初心者にも分かる無線綴じ冊子の活用法を伝授

無線綴じ冊子がどこで活躍しているのかというと、文庫本を持っていれば手にとってみてください。文庫本のほとんどは無線綴じと呼ばれる綴じ方が使われています。無線綴じ冊子にどのようなメリットがあって文庫本に使われているのか考えてみましょう。背表紙に注目してみると、平らでタイトルなどの文字が入っています。これは無線綴じの特徴の1つです。無線綴じとは、糸や針を使わずに本文の用紙を二つ折りにして固定します。無線綴じで使われているのは接着剤で、無線綴じの中でもさらにいくつかの綴じ方に分類できます。よく比較に挙がる綴じ方に、中綴じと呼ばれる手法が用いられます。中綴じは少ない枚数をまとめるときに使われる方法です。ステープラーで用紙を表紙に留めるため、家庭でも簡単にまとめる方法でもあります。

無線綴じ冊子を選ぶメリットは丈夫さにある

無線綴じ冊子にする最大のメリットは、丈夫さです。
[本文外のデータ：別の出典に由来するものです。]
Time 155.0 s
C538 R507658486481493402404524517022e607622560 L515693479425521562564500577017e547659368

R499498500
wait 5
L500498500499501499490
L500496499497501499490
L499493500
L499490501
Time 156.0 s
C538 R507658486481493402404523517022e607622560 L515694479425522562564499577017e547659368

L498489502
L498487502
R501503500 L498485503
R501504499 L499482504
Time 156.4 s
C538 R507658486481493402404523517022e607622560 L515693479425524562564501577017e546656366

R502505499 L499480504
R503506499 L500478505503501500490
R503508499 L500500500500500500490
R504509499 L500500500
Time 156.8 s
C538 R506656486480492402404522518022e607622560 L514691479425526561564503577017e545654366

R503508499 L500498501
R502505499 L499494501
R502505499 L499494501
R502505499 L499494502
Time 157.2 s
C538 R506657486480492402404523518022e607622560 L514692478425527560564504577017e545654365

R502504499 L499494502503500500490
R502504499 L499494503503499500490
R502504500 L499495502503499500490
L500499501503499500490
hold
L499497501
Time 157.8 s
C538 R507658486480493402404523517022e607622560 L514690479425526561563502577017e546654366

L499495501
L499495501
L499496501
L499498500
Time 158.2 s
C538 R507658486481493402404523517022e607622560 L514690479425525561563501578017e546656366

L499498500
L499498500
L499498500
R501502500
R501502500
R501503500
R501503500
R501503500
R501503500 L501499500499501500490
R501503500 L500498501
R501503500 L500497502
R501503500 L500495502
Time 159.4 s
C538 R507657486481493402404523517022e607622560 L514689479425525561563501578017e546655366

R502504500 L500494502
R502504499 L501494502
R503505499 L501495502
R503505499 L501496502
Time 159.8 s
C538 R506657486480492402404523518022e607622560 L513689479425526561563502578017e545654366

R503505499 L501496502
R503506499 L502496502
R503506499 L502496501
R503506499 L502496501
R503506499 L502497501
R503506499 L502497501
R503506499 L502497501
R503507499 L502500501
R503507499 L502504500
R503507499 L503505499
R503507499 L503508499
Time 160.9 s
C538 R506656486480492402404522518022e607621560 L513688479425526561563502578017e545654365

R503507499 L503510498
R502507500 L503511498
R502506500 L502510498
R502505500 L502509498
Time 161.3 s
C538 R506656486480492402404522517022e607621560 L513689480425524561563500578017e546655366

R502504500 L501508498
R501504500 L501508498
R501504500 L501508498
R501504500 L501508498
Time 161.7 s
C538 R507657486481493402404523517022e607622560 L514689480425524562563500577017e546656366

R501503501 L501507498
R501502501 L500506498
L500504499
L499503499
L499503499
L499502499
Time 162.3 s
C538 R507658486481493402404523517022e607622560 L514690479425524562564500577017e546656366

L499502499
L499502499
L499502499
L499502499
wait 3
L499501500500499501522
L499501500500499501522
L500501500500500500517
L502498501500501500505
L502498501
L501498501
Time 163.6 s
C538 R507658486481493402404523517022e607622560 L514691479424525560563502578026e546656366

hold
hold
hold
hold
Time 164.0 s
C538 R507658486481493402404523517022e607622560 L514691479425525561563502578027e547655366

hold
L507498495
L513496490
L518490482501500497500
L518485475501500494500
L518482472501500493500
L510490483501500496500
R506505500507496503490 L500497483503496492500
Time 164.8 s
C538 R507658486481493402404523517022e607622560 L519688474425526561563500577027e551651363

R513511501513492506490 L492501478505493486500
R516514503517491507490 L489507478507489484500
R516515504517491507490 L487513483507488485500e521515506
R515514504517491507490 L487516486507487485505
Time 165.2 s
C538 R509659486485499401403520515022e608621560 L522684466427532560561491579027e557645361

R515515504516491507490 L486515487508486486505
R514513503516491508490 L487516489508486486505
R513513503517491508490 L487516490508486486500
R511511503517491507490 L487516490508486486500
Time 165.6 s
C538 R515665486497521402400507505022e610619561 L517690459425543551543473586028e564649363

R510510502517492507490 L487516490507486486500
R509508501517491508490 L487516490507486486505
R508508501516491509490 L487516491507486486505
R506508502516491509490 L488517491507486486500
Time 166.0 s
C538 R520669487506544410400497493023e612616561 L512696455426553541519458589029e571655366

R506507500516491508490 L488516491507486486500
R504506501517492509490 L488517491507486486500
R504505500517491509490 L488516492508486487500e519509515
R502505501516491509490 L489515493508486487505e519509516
中綴じと比較すると穴を開けないため開いたり閉じたりするたびに針が紙に引っかかるようなこともありません。そして、背表紙が平らで真っ直ぐになることから本棚に入れてもどこにあるかわかりやすいこともメリットです。中綴じが少ないページ数をまとめることを得意とするのに対し、大量のページをまとめる際に重宝します。製本方式には、上製本いわゆるハードカバーと並製本と呼ばれる表紙と別に厚紙が入らないタイプの2つがあります。無線綴じの丈夫さは、並製本であればハードカバーには譲りますが、綴じ方の中では耐久性が高い綴じ方です。無線綴じと同じように接着剤だけで表紙と本文用紙をくっつけてまとめる綴じ方には、接着剤のつけ方に工夫したあじろ綴じ、接着剤自体を特殊なものにしたPUR綴じもあります。

無線綴じを選びたいシチュエーション

文庫本などに無線綴じ冊子が使われるメリットから、どのような場面で無線綴じを選ぶべきか思い浮かべてください。たとえば、アルバムがあります。写真を入れるアルバムは、少ない枚数のものは中綴じが用いられますが、背表紙のあるものでは無線綴じが用いられます。撮影した写真がたくさんあるとき、アルバムを選んだり、製本してもらうサービスを利用したりするなら無線綴じを選びましょう。中綴じよりも丈夫で、長期保存するページ数の多い冊子を作るためには無線綴じ冊子が適しているためです。ソフトカバーでも無線綴じの方が、紙が外れにくいためノートを選ぶときにも綴じ方を参考にしてみましょう。ノートが無線綴じであれば長く残す目的を果たすことができます。また、イベントなどで製本する機会でも綴じ方の丈夫さは参考になります。